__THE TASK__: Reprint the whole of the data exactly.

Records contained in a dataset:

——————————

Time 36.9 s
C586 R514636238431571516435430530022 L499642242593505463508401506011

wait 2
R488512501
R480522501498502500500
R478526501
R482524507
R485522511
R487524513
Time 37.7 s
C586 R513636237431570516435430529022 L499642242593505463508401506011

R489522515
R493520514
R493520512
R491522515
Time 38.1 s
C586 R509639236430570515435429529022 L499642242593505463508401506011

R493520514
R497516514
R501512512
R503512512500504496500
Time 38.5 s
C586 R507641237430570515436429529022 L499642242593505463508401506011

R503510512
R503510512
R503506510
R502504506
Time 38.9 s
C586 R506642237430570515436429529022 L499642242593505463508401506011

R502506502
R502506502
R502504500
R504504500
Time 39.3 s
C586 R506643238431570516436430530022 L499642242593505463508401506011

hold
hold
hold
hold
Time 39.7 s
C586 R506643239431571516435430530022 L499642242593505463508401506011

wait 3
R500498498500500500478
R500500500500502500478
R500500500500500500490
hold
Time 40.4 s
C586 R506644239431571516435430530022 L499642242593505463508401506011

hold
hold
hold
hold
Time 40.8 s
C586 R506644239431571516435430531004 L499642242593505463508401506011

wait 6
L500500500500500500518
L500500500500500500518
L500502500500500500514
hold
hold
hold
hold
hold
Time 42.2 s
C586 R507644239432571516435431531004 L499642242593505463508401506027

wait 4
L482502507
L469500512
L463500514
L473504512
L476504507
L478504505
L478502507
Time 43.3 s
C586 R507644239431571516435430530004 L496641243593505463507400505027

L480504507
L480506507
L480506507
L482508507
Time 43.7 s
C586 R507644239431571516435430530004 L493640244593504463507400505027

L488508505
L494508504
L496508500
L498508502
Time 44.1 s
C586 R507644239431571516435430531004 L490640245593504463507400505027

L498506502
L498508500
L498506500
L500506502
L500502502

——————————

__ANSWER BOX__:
Time 36.9 s
C586 R514636238431571516435430530022 L499642242593505463508401506011

wait 2
R488512501
R480522501498502500500
R478526501
R482524507
R485522511
R487524513
Time 37.7 s
C586 R513636237431570516435430529022 L499642242593505463508401506011

R489522515
R493520514
R493520512
R491522515
Time 38.1 s
C586 R509639236430570515435429529022 L499642242593505463508401506011

R493520514
R497516514
R501512512
R503512512500504496500
Time 38.5 s
C586 R507641237430570515436429529022 L499642242593505463508401506011

R503510512
R503510512
R503506510
R502504506
Time 38.9 s
C586 R506642237430570515436429529022 L499642242593505463508401506011

R502506502
R502506502
R502504500
R504504500
Time 39.3 s
C586 R506643238431570516436430530022 L499642242593505463508401506011

hold
hold
hold
hold
Time 39.7 s
C586 R506643239431571516435430530022 L499642242593505463508401506011

wait 3
R500498498500500500478
R500500500500502500478
R500500500500500500490
hold
Time 40.4 s
C586 R506644239431571516435430530022 L499642242593505463508401506011

hold
hold
hold
hold
Time 40.8 s
C586 R506644239431571516435430531004 L499642242593505463508401506011

wait 6
L500500500500500500518
L500500500500500500518
L500502500500500500514
hold
hold
hold
hold
hold
Time 42.2 s
C586 R507644239432571516435431531004 L499642242593505463508401506027

wait 4
L482502507
L469500512
L463500514
L473504512
L476504507
L478504505
L478502507
Time 43.3 s
C586 R507644239431571516435430530004 L496641243593505463507400505027

L480504507
L480506507
L480506507
L482508507
Time 43.7 s
C586 R507644239431571516435430530004 L493640244593504463507400505027

L488508505
L494508504
L496508500
L498508502
Time 44.1 s
C586 R507644239431571516435430531004 L490640245593504463507400505027

L498506502
L498508500
L498506500
L500506502
L500502502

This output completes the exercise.